離陸中、クルー・コーディネーションが十分に取られていなかった事が判明しました。

ボイスレコーダーによると、

①離陸開始時、機長は「Take Off」のコールをしなければならないところをしておらず、

②オートパイロットをCWSモードにする時「Set CWS 1 or 2」とコマンドし、エンゲージ後副操縦士が「CWS 1 or 2 Set」のコールが必要ですが、どちらもコールされておらず、オートパイロットがOffになった時も、「Autopilot Off」のコールが必要ですがされていませんでした。コールなしに、何度かOnにしたり、Offになったりを繰り返しました。

③離陸中断は、機長が「Stop」のコールで開始するとなっているが、CVRには記録されていませんでした。

④エンジン故障のコールとして「Engine Failure」とコールするとなっているが、航空機関士は、No.3エンジンをNo.1と誤って「Engine failure number one」とコールしてしまいました。

このように、いくつも必要なコールが抜けてしまったり、間違ったコールをしてしまっておりました。

事故原因

ガルーダ・インドネシア航空のAOM及びBOMによれば、V1以降の離陸中断はしないとなっていましたが、機長はV1を15ノットも速い速度で離陸中断を決意してしまいました。

よって、機長のエンジン故障の際の状況判断が的確でなかった事が原因と推定されました。

まとめ

V1という速度は、「Go」か「Stop」かの分かれ目になります。

V1で「Stop」するのであれば、V1よりも少し早めに判断して、V1の速度でスラストをアイドルに戻すなど離陸中断のための行動が取れないといけません。

しかし、機長はV1を15ノットもオーバーして離陸中断を決断しただけでなく、機体は約9フィートも浮かび上がっていました。

人間は無意識のうちに、地に足がついた方が安心する生き物であるという象徴的な事故であると言えるでしょう。

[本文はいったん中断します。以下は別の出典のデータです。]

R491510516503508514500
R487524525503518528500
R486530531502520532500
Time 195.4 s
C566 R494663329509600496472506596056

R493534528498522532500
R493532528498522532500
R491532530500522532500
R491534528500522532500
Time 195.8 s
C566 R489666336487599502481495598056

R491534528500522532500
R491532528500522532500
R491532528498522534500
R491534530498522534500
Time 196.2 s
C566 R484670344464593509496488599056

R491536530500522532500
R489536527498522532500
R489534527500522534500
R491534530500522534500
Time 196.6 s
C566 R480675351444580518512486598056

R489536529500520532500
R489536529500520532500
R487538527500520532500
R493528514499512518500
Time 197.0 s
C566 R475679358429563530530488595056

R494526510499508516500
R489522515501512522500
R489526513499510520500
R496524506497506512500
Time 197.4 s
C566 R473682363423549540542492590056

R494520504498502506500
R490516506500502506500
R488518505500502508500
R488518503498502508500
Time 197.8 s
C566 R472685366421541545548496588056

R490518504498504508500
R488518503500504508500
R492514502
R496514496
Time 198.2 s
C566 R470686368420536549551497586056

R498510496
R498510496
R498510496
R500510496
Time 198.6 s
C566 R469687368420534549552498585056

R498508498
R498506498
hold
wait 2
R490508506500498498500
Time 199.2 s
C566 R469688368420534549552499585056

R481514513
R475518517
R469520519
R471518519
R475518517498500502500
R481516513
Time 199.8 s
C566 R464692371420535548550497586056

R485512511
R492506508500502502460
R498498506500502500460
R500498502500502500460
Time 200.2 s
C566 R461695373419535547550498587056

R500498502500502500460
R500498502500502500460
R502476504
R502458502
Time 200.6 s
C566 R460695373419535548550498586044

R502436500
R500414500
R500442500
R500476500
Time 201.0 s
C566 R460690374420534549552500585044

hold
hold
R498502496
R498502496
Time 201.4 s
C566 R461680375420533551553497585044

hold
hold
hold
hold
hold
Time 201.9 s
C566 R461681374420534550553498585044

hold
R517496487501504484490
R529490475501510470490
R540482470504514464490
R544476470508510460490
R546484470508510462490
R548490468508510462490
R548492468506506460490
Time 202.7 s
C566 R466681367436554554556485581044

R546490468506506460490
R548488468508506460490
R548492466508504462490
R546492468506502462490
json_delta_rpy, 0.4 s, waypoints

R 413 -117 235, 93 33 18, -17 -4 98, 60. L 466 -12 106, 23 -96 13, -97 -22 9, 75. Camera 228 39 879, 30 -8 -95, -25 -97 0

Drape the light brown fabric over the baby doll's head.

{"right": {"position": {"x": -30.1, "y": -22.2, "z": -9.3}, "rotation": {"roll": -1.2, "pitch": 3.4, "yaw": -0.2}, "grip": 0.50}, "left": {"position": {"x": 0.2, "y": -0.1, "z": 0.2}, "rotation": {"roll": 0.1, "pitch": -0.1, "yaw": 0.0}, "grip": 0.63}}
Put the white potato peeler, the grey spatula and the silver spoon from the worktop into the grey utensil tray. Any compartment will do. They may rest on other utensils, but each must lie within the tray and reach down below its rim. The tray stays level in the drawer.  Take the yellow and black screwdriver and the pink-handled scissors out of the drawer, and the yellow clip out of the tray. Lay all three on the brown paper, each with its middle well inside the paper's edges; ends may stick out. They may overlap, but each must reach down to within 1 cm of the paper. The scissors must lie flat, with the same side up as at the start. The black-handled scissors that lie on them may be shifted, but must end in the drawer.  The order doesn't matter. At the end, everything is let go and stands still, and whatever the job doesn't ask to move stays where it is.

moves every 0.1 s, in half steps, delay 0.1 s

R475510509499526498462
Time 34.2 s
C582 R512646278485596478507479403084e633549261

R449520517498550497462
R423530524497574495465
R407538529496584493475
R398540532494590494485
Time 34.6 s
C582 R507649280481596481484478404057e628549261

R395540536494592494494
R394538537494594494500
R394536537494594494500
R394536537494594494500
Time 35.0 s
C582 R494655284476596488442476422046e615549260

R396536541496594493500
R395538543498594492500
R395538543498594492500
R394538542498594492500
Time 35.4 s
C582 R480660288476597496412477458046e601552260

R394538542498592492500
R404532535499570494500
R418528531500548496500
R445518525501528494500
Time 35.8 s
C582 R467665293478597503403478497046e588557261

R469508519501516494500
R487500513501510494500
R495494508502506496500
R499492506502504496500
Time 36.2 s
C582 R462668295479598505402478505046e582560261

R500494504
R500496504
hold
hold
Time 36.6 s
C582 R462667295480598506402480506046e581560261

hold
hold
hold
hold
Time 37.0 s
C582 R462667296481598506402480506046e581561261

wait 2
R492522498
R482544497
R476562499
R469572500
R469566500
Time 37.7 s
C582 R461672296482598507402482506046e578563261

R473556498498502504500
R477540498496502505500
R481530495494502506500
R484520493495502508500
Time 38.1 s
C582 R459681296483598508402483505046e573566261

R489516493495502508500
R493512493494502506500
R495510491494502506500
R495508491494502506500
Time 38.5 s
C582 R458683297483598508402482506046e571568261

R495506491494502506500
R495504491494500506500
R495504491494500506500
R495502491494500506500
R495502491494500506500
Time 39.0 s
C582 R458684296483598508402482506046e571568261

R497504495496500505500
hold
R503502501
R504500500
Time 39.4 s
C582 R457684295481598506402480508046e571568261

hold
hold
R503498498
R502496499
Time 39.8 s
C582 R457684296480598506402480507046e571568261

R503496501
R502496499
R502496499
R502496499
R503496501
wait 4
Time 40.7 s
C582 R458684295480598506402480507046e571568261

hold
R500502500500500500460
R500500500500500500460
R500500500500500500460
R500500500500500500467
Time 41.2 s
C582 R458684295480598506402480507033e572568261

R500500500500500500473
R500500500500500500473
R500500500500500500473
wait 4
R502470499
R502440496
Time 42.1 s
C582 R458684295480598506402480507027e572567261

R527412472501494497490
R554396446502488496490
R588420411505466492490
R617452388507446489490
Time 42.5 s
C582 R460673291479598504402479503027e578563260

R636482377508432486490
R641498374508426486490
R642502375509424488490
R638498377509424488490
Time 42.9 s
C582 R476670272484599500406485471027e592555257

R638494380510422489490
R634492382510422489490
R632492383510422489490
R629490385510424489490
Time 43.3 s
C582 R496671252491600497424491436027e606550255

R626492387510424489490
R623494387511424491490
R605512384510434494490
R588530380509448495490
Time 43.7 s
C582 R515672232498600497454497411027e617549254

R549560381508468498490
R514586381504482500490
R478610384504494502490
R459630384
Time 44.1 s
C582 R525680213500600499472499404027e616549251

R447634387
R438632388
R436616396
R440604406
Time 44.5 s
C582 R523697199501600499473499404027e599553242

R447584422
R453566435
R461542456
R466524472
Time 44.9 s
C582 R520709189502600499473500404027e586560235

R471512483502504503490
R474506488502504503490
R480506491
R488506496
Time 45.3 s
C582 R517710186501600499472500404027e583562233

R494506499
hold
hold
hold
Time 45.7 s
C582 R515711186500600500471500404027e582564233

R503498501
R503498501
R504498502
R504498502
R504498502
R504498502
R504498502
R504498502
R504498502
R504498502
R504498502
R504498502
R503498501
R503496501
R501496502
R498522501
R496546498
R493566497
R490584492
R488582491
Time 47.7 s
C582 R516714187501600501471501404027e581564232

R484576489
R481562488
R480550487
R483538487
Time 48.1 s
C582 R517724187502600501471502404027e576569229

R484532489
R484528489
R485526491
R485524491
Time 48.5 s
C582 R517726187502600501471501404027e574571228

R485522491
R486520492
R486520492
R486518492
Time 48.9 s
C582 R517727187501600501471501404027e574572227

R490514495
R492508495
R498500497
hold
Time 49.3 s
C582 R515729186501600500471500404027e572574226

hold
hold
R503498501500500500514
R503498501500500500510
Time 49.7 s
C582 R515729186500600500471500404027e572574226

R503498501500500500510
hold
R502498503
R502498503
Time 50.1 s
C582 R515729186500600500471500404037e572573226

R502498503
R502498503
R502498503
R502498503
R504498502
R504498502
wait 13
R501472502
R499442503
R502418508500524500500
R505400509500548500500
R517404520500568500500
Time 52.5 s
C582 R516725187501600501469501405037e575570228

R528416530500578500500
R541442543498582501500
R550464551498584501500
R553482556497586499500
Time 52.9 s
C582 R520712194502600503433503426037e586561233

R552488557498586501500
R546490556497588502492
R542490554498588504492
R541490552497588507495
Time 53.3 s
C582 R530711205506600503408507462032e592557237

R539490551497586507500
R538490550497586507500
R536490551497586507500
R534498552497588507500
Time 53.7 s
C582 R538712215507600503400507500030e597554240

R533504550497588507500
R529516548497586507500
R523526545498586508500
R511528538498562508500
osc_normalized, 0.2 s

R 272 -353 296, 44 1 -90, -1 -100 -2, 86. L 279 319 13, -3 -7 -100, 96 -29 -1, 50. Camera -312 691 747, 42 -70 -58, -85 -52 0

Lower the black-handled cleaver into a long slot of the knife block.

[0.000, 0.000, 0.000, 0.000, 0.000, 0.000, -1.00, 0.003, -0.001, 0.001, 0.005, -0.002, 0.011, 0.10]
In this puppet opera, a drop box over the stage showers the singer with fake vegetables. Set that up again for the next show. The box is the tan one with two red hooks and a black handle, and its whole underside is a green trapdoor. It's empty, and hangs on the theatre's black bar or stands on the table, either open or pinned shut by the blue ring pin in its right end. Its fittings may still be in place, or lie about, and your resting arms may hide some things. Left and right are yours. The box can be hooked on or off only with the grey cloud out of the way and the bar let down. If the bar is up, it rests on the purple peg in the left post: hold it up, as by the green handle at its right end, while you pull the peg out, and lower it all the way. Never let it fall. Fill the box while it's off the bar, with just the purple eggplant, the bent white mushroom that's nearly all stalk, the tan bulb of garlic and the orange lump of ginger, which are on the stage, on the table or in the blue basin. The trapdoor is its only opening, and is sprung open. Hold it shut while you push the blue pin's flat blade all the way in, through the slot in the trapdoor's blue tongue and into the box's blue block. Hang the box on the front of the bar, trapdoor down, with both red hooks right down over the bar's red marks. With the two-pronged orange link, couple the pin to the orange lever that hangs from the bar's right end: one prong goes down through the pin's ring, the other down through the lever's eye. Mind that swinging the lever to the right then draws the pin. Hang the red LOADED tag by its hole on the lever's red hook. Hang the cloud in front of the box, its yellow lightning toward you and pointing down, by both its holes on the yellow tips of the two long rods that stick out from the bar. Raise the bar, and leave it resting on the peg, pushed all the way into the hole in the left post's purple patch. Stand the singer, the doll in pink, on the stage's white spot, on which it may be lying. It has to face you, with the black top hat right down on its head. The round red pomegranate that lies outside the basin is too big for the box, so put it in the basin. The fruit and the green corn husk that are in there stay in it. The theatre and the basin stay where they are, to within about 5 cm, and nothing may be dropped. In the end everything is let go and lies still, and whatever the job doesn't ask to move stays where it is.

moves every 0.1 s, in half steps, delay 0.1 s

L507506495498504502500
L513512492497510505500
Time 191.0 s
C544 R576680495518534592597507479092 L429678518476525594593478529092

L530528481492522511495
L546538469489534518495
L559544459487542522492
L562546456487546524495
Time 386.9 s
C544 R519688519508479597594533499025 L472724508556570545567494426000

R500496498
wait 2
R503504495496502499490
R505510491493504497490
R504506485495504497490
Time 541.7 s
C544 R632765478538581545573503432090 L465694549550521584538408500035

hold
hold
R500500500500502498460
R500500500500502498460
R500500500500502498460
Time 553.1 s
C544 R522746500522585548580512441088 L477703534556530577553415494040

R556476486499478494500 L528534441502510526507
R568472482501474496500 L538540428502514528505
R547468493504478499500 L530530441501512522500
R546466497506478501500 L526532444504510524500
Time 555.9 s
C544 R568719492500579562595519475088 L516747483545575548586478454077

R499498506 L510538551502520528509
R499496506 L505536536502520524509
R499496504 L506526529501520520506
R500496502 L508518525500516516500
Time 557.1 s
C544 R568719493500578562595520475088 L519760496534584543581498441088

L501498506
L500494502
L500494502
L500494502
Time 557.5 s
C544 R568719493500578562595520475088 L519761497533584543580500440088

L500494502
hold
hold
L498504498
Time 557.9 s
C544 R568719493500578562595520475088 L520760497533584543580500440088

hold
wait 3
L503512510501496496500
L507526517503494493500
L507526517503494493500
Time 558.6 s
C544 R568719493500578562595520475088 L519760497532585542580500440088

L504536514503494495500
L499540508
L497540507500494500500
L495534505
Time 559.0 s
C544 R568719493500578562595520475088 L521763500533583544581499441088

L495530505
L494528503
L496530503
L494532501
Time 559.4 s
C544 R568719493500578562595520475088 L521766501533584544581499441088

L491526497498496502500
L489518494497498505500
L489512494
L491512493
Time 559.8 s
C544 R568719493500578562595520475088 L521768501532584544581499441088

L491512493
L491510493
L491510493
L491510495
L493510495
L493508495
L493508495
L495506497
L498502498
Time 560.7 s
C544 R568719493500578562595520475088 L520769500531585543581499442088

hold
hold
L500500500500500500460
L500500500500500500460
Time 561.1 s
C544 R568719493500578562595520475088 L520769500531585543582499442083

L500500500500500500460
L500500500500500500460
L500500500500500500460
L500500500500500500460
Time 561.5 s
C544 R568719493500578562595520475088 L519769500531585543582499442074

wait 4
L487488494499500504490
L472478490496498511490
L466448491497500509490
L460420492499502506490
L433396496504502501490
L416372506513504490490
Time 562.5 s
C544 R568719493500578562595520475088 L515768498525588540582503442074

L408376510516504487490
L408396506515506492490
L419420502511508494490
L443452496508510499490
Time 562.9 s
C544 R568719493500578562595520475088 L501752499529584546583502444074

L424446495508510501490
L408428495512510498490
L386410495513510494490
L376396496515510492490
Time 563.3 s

福岡空港の地形も、RWY34側から離陸すると、すぐに日本海が開けていますが、RWY16側だと滑走路の延長線は九州の内陸に向かっていますし、3つの山地(福智山地、古処山地、三郡山地)に囲まれています。

機体がいつものように上昇しなかったり、飛行速度が落ちたり、エンジ出力が低下してしまったら、山や建物に高速で衝突してしまいそうな感覚になる事でしょう。

しかし、いくら滑走路に舞い戻ってきても残距離は限られています。

福岡空港の滑走路長は2,800mしかありません。

いかに、離陸のとっさの判断が難しいかわかる事故ではないでしょうか。